La mujer, claro, tenía amigos y enemigos: entre los primeros, las Madres de Plaza de Mayo-Neuquén y Alto Valle, Inés Ragni y Lolín Rigoni, los mapuche, los obreros de Zanón, el obispo del pueblo Jaime de Nevares, el escritor Osvaldo Bayer, las militantes de género, el gremio ceramista, la Universidad Trashumante, los presos, las cautivas, los perseguidos y los familiares cuyos hijos fueron matados por hombres del estado. ¿Los enemigos? saltan a la vista y repugnan a todos los sentidos.
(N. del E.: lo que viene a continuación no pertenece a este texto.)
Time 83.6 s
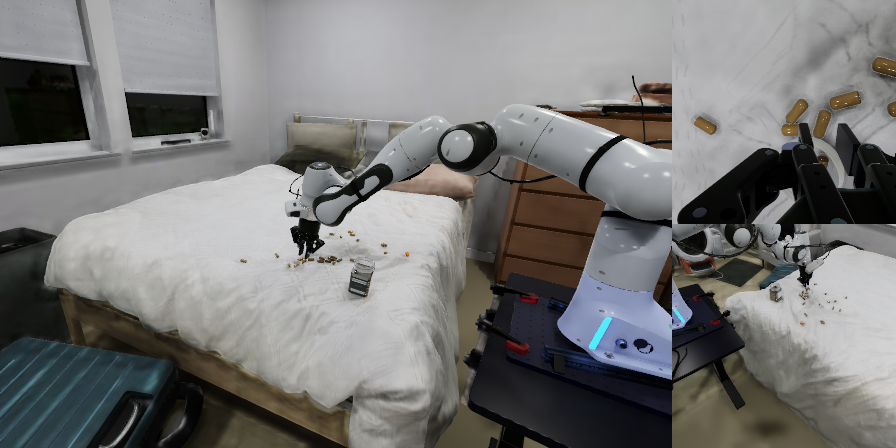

Ella creyó con Walsh que el pobrerío de hoy fue programado por la tiranía que en los 70 inició el neoliberalismo. Es decir, la desaparición forzada de 30 mil revolucionarios fue necesaria para emplazar el despojo y construir este modo disvalioso de ver y filosofar de la clase política. Así, la cuenta suiza se une al patriótico lujo de funcionarios y las utilidades de Monsanto, La Barrik o Chevron “son tácticas que nos demanda la hora, en el camino de construir la Patria Grande”. La mujer permaneció firme como el roble y sembró con otros valores como solidaridad, vida, lucha y no se vendió ni alquiló o dejó que la cooptaran para sostén del modelo de exclusión y repulsión. Puso el cuerpo mil veces en las calles y otras tantas denunció las inequidades por el megáfono o a puro gritos de pulmón.
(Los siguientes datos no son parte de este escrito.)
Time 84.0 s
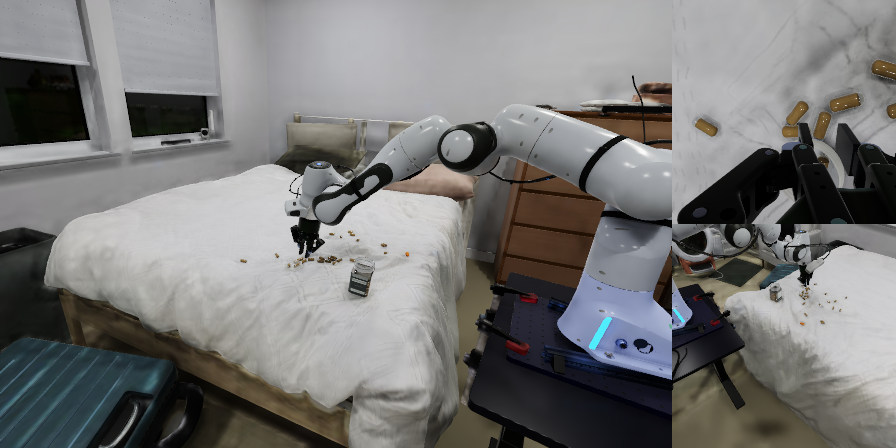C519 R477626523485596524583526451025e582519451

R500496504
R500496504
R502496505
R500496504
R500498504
Hacé más de tres décadas, ella resistió cuando estuvo desaparecida en un centro clandestino de detención de la dictadura cívico militar. “Creo que fue en la Mansión Seré, nunca estuve segura”, reveló. Y continuó la batalla que no abandonaría jamás. “Y si no, ¿para qué sobreviví?”, se interrogaba agitando el pulgar unido a los otros dedos, “ubicando” al interlocutor.
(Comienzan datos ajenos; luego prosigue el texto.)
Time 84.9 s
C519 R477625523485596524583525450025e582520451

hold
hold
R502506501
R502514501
¿Por qué esta mujer pudo sentir, con esa pasión, las rejas y las balas contra los más vulnerables, cómo una de las más grandes herejías humanas?¿Por qué luchó con ese tesón contra derrotas, muertes y amarguras sin cansancio? ¿Habrá dicho con Marx “nada de lo humano me es ajeno”? ¿Habrá sentido con Guevara “cualquier injusticia cometida contra cualquiera, en cualquier parte del mundo? ¿Habrá hecho suyo el precepto de Cristo “ama a tu prójimo como a ti mismo”?¿Habrá reflexionado con Ghandi que “un esfuerzo total es una victoria completa”? ¿Tal vez todo eso junto?
Lo cierto, es que su partida nos infringió un abismo de desolación cuyo fondo aún no se divisa. Solo es más grande que este precipicio brutal en el corazón, el amor que nos envuelve cuando te sentimos tan cerca, tan nuestra, Gladys Rodríguez.